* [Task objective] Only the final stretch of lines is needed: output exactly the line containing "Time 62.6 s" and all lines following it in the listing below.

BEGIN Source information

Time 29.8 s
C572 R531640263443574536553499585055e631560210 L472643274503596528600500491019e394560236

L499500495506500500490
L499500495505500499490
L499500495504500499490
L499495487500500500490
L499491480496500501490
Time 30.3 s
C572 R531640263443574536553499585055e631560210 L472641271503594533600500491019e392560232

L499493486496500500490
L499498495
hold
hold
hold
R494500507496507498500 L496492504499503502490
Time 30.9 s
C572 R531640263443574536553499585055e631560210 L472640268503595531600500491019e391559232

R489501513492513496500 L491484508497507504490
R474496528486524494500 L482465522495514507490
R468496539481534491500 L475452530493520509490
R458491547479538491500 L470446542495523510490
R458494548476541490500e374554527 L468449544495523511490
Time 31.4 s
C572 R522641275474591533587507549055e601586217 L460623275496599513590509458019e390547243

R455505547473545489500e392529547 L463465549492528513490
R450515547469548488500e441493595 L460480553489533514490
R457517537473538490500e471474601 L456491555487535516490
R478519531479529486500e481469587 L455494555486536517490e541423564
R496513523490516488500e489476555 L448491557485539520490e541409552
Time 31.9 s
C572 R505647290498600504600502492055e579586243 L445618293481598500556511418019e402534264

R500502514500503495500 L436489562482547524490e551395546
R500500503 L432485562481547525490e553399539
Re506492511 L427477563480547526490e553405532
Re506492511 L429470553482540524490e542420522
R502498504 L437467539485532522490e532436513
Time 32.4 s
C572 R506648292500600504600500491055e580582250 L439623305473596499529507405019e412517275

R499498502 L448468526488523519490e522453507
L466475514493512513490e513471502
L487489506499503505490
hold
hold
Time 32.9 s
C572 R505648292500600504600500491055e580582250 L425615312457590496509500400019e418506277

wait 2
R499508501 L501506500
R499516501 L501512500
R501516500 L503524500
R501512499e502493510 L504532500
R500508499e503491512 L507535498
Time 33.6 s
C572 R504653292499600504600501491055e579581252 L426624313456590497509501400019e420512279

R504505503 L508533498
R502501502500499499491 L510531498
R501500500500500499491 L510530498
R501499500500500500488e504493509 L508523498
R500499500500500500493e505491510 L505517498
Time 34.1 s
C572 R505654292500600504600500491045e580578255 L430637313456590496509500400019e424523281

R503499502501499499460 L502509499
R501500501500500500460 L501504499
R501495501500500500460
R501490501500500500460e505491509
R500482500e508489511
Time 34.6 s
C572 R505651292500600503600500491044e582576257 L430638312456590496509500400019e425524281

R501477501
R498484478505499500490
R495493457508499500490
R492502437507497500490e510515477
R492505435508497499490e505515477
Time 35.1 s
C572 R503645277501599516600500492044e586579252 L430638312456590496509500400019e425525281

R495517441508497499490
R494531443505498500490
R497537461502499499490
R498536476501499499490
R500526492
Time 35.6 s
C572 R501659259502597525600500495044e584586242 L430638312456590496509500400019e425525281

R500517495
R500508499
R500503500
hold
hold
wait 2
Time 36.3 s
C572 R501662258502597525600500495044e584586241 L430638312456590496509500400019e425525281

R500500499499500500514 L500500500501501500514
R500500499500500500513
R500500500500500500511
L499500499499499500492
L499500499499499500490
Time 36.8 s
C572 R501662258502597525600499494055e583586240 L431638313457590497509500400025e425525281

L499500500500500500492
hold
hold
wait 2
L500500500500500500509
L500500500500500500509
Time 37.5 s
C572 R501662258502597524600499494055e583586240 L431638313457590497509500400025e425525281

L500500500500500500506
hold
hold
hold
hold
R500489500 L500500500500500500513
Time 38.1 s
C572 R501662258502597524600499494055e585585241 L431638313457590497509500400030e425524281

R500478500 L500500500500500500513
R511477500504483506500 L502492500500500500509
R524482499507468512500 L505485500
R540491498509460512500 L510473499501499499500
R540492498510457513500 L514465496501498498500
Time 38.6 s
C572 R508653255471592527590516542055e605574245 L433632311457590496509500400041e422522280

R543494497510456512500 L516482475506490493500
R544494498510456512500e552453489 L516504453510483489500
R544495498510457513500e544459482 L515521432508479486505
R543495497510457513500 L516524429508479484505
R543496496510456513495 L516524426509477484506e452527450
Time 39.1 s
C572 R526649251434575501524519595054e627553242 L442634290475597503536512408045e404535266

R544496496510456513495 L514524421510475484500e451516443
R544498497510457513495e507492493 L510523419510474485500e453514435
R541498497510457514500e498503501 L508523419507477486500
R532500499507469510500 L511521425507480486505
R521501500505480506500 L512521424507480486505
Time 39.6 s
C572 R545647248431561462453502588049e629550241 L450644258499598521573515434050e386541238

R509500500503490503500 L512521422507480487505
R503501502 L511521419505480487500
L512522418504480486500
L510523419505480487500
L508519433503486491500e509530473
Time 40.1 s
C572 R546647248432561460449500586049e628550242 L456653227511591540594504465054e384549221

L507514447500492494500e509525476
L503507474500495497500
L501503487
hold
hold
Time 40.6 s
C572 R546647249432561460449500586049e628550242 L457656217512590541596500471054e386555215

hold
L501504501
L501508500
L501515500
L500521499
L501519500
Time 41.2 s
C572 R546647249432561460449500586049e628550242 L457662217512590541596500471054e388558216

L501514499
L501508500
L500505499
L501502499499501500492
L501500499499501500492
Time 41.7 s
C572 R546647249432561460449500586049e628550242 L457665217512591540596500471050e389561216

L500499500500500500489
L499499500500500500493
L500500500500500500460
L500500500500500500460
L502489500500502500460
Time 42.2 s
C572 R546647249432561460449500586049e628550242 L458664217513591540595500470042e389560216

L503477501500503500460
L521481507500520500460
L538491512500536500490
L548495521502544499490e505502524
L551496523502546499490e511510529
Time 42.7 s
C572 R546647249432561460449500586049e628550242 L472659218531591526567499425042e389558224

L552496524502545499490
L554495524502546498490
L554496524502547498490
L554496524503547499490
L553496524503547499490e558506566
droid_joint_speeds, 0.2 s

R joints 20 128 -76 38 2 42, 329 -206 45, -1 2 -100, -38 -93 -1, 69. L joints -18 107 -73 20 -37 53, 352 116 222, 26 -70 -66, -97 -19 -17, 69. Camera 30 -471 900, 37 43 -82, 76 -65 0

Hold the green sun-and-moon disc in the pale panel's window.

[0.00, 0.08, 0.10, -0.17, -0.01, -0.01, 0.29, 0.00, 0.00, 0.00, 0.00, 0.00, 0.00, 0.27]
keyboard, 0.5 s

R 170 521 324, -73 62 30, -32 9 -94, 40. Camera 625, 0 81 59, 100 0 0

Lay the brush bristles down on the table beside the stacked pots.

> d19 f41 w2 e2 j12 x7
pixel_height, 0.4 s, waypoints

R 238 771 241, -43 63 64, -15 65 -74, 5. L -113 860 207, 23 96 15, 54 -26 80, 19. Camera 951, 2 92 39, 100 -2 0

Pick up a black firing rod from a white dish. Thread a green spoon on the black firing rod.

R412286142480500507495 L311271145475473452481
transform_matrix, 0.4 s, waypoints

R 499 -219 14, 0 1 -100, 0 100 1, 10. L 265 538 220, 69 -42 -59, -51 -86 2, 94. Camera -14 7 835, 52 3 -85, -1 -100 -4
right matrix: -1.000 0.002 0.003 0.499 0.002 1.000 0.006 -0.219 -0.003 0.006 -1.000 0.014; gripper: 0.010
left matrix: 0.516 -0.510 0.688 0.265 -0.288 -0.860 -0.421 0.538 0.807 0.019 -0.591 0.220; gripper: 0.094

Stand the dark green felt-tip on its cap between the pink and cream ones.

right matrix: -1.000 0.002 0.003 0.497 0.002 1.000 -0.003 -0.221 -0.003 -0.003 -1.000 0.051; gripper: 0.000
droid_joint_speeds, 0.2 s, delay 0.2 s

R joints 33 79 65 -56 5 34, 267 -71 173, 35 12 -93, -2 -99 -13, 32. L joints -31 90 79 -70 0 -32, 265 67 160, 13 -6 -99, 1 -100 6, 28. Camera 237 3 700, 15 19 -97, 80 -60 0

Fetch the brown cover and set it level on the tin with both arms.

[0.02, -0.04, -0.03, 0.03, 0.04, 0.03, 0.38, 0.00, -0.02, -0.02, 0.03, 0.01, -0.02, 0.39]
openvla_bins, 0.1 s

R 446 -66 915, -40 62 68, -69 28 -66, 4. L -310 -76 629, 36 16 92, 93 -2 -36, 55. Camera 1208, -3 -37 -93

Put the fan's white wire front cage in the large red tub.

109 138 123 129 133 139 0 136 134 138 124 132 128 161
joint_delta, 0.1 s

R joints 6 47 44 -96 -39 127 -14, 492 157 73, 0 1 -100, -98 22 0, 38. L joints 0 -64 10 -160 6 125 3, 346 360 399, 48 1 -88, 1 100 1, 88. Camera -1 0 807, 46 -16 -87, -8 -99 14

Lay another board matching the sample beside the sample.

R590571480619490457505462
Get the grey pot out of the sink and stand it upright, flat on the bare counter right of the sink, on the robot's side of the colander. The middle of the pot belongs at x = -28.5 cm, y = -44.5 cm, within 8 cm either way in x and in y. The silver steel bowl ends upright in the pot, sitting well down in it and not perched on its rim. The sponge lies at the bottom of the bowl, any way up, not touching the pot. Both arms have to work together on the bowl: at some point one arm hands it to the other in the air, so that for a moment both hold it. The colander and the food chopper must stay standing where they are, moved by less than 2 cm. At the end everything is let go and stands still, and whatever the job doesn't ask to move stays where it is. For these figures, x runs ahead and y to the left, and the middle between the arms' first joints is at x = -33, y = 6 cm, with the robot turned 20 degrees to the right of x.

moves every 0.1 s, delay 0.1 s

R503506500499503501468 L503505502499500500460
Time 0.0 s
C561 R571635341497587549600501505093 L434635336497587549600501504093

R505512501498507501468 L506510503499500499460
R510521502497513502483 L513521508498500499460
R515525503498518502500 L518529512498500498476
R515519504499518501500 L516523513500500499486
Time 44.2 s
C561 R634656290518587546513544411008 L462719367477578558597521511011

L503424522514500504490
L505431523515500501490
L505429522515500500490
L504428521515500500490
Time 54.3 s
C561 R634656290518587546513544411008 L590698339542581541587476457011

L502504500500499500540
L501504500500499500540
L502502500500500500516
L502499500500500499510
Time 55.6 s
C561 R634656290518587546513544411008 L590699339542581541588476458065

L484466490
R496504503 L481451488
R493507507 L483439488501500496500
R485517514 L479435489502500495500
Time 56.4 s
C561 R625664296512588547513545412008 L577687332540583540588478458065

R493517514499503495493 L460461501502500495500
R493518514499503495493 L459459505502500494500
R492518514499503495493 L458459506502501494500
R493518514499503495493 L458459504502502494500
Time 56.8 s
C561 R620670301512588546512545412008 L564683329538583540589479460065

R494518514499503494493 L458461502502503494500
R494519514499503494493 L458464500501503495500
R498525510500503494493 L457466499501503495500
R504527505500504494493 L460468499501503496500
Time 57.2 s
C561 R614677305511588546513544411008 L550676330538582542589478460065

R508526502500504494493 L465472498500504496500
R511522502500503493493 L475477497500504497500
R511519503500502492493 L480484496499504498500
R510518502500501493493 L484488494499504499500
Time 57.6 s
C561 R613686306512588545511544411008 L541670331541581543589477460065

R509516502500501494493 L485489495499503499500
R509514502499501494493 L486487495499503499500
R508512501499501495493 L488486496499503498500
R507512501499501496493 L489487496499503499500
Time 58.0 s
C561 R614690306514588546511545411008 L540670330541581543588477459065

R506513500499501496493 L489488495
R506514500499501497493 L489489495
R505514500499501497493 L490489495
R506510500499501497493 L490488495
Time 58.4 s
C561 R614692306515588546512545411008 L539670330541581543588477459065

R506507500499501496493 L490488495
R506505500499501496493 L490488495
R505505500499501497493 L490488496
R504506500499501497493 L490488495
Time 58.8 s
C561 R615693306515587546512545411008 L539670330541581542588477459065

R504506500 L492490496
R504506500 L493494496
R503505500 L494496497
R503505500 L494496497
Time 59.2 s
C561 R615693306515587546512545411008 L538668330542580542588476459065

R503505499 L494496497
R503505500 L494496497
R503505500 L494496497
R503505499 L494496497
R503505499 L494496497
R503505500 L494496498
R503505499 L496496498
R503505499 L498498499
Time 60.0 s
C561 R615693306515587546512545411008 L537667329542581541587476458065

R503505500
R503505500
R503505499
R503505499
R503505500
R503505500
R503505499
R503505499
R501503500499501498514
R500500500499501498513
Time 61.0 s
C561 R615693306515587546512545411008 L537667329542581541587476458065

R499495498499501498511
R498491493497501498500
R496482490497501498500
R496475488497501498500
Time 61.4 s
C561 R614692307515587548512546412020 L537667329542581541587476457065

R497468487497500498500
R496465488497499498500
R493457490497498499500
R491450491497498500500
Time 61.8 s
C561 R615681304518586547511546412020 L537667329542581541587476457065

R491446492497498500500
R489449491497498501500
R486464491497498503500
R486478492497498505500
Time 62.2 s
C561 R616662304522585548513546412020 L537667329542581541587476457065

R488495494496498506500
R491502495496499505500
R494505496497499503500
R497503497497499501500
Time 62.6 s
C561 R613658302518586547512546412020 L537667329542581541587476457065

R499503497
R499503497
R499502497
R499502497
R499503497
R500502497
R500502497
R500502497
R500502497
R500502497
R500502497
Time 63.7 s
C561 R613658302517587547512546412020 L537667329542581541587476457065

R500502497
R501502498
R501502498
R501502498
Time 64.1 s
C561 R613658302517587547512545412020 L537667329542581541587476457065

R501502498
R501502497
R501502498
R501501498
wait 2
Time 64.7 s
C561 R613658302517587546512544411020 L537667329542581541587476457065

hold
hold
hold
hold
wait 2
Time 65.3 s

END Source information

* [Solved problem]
Time 62.6 s
C561 R613658302518586547512546412020 L537667329542581541587476457065

R499503497
R499503497
R499502497
R499502497
R499503497
R500502497
R500502497
R500502497
R500502497
R500502497
R500502497
Time 63.7 s
C561 R613658302517587547512546412020 L537667329542581541587476457065

R500502497
R501502498
R501502498
R501502498
Time 64.1 s
C561 R613658302517587547512545412020 L537667329542581541587476457065

R501502498
R501502497
R501502498
R501501498
wait 2
Time 64.7 s
C561 R613658302517587546512544411020 L537667329542581541587476457065

hold
hold
hold
hold
wait 2
Time 65.3 s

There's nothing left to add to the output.